Hurricane Irene did minimal damage to our monastery and school here in downtown Newark, but left many of our suburbs submerged for days and damaged for years. The loss of property is staggering. "The Newark Star Ledger" is still running pictures of people bailing, pumping and shoveling out what’s left of their homes. This is one of those times that make some folks wonder, “If there is an all-powerful and all-good God, how could he have let this happen?”

od on Trial

As I mentioned last week, I happen to be reading Richard Rolheiser’s The Shattered Lantern.”In one section he treats of this very problem in terms of the pragmatists’ worldview that does not allow for the existence of anything beyond the limits of our senses. This way of seeing the world, of course, rules out concepts such as “ultimate meaning” and confines us to the limits of the time-space box to which we are consigned by the limits of our senses. So, in preparation for teaching the same material to my new students next week, I want to share with you some of Father Rolheiser’s approach to the question of “How could a good God let this hurricane happen?” Most of the rest of this post is composed of direct quotations from "The Shattered Lantern."

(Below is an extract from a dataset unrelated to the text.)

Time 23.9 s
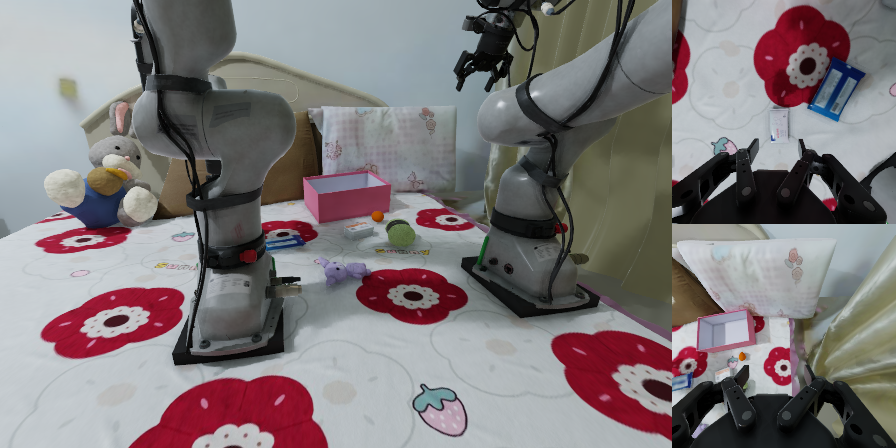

From the start, Rolheiser warns us against “approaching God through the categories of human understanding rather than through the categories of faith, making God meet human expectations, metaphysical, psychological and moral” (100). [I love that part: we write up all these rules and then expect God to obey them!]

He continues with a brief account of a famous Canadian journalist, Gordon Sinclair, who died several years ago. Sinclair’s heart and mind had been unable to reconcile his many experiences of suffering and misery in India and elsewhere with the existence of God. As the journalist put it, “God is simply not imaginable in the face of that kind of suffering and meaninglessness. (103)”

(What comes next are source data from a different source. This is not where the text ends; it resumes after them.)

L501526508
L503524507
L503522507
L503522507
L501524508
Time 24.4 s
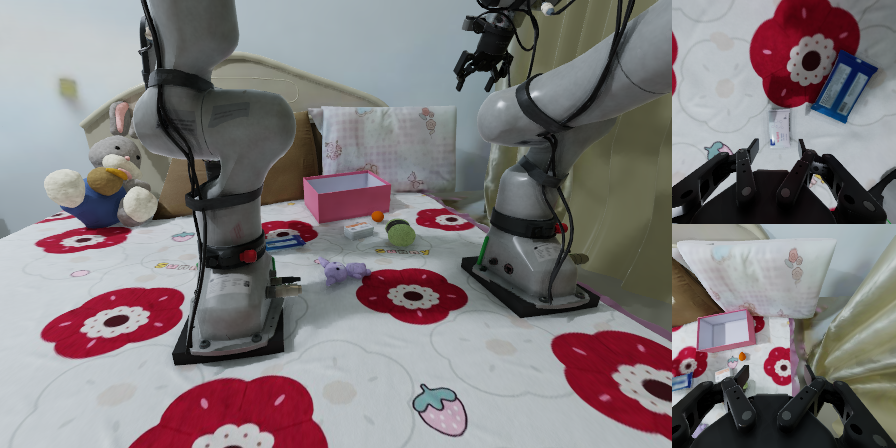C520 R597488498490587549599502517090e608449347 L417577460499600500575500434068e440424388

[Slight paraphrase:] Rolheiser answers him, "You’re right! In the face of that kind of suffering, one cannot imagine that God exists! But belief in God and faith in God is not had on the basis of being able to imagine his existence. In fact, if you try to imagine God, and look very hard at certain issues, you will end up an atheist! Why? Because all attempts to picture God and to understand rationally how the existence of such a Being can be consistent with what we see in life is an enterprise that, by definition, undercuts out ability to believe in God (103).

“When one goes out at night and looks at the stars, the light of those closest to us, traveling at the unimaginable speed of 186,000 miles per second, has taken four years to reach our eyes. The light from those that are most distant from us has taken 800,000 years to reach us ... and scientists have seen stars through x-ray telescopes whose light has not yet reached the earth, stars that are six trillion light years from our earth. The enormity of our universe stuns the imagination. These distances cannot be conceived of. Given that there are perhaps hundreds of billions of galaxies with trillions of light years separating them, and given that on each of the planets within each of those galaxies there are hundreds of trillions of phenomena occurring every second over billions of years, can we really believe that somewhere there is a person, a heart so supreme that it created all this? And that, right now, it knows minutely and intimately every detail and that it is passionately concerned with every event?

"Our planet is one of many billions of planets. During each second of time on earth thousands of people are being born, thousands are being conceived, thousands of others are dying, are sinning, are doing virtuous acts, are suffering, celebrating, hoping, praying, despairing, and all of this has been happening for hundreds of thousands of years. Can we really believe that a God exists who is Lord over all of this so that 'no sparrow falls from the sky or no hair from a human head' without that Lord knowing and caring deeply?

"The answer is no! When one considers evil and the sheer immensity of phenomena, one cannot conceive of a God who could truly be lord and master of it all. Our minds and imaginations cannot stretch far enough. We cannot picture it. But that is precisely the point: the divine reality cannot be grasped through a finite imagination. The limits of human imagination and its frustrations vis-à-vis imagining the existence of God are not the same as the existence or non-existence of God. The fact that we cannot imagine God speaks more about the finitude of the mind than it does about the likelihood or unlikelihood of the existence of an infinite being.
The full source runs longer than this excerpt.